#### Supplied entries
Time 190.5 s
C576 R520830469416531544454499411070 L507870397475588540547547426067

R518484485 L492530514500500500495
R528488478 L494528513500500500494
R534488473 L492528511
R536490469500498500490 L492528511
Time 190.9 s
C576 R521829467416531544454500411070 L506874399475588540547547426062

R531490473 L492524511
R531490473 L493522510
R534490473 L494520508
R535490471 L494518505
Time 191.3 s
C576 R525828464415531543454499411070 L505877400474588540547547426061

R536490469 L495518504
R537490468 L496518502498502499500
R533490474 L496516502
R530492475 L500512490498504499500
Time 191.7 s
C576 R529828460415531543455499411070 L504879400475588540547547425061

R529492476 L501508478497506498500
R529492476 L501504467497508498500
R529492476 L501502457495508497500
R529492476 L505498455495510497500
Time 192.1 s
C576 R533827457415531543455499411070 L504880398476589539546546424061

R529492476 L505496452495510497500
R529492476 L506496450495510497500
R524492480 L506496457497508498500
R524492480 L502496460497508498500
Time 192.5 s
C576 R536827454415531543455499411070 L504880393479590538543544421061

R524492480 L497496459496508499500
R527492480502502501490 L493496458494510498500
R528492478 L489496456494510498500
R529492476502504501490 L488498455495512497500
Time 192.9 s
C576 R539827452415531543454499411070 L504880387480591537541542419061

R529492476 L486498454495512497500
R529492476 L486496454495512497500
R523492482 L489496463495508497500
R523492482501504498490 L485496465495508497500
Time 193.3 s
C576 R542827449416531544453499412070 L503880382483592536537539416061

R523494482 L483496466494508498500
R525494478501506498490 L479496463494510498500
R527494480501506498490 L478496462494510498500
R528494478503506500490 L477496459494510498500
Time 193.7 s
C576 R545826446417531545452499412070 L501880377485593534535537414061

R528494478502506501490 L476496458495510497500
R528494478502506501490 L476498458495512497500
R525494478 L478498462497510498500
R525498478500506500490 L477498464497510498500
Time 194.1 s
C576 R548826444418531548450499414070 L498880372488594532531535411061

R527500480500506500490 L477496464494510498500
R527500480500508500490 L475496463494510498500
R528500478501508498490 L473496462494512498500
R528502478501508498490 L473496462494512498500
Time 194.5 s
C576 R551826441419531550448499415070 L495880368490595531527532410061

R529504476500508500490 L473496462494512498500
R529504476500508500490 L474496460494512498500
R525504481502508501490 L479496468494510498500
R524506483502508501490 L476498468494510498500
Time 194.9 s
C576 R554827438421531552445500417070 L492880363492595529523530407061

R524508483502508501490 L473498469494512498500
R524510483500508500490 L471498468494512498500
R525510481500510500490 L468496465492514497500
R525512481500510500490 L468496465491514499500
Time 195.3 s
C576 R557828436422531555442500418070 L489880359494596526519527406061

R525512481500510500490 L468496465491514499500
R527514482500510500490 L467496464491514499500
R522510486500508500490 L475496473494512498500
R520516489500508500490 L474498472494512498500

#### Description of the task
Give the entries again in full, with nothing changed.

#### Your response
Time 190.5 s
C576 R520830469416531544454499411070 L507870397475588540547547426067

R518484485 L492530514500500500495
R528488478 L494528513500500500494
R534488473 L492528511
R536490469500498500490 L492528511
Time 190.9 s
C576 R521829467416531544454500411070 L506874399475588540547547426062

R531490473 L492524511
R531490473 L493522510
R534490473 L494520508
R535490471 L494518505
Time 191.3 s
C576 R525828464415531543454499411070 L505877400474588540547547426061

R536490469 L495518504
R537490468 L496518502498502499500
R533490474 L496516502
R530492475 L500512490498504499500
Time 191.7 s
C576 R529828460415531543455499411070 L504879400475588540547547425061

R529492476 L501508478497506498500
R529492476 L501504467497508498500
R529492476 L501502457495508497500
R529492476 L505498455495510497500
Time 192.1 s
C576 R533827457415531543455499411070 L504880398476589539546546424061

R529492476 L505496452495510497500
R529492476 L506496450495510497500
R524492480 L506496457497508498500
R524492480 L502496460497508498500
Time 192.5 s
C576 R536827454415531543455499411070 L504880393479590538543544421061

R524492480 L497496459496508499500
R527492480502502501490 L493496458494510498500
R528492478 L489496456494510498500
R529492476502504501490 L488498455495512497500
Time 192.9 s
C576 R539827452415531543454499411070 L504880387480591537541542419061

R529492476 L486498454495512497500
R529492476 L486496454495512497500
R523492482 L489496463495508497500
R523492482501504498490 L485496465495508497500
Time 193.3 s
C576 R542827449416531544453499412070 L503880382483592536537539416061

R523494482 L483496466494508498500
R525494478501506498490 L479496463494510498500
R527494480501506498490 L478496462494510498500
R528494478503506500490 L477496459494510498500
Time 193.7 s
C576 R545826446417531545452499412070 L501880377485593534535537414061

R528494478502506501490 L476496458495510497500
R528494478502506501490 L476498458495512497500
R525494478 L478498462497510498500
R525498478500506500490 L477498464497510498500
Time 194.1 s
C576 R548826444418531548450499414070 L498880372488594532531535411061

R527500480500506500490 L477496464494510498500
R527500480500508500490 L475496463494510498500
R528500478501508498490 L473496462494512498500
R528502478501508498490 L473496462494512498500
Time 194.5 s
C576 R551826441419531550448499415070 L495880368490595531527532410061

R529504476500508500490 L473496462494512498500
R529504476500508500490 L474496460494512498500
R525504481502508501490 L479496468494510498500
R524506483502508501490 L476498468494510498500
Time 194.9 s
C576 R554827438421531552445500417070 L492880363492595529523530407061

R524508483502508501490 L473498469494512498500
R524510483500508500490 L471498468494512498500
R525510481500510500490 L468496465492514497500
R525512481500510500490 L468496465491514499500
Time 195.3 s
C576 R557828436422531555442500418070 L489880359494596526519527406061

R525512481500510500490 L468496465491514499500
R527514482500510500490 L467496464491514499500
R522510486500508500490 L475496473494512498500
R520516489500508500490 L474498472494512498500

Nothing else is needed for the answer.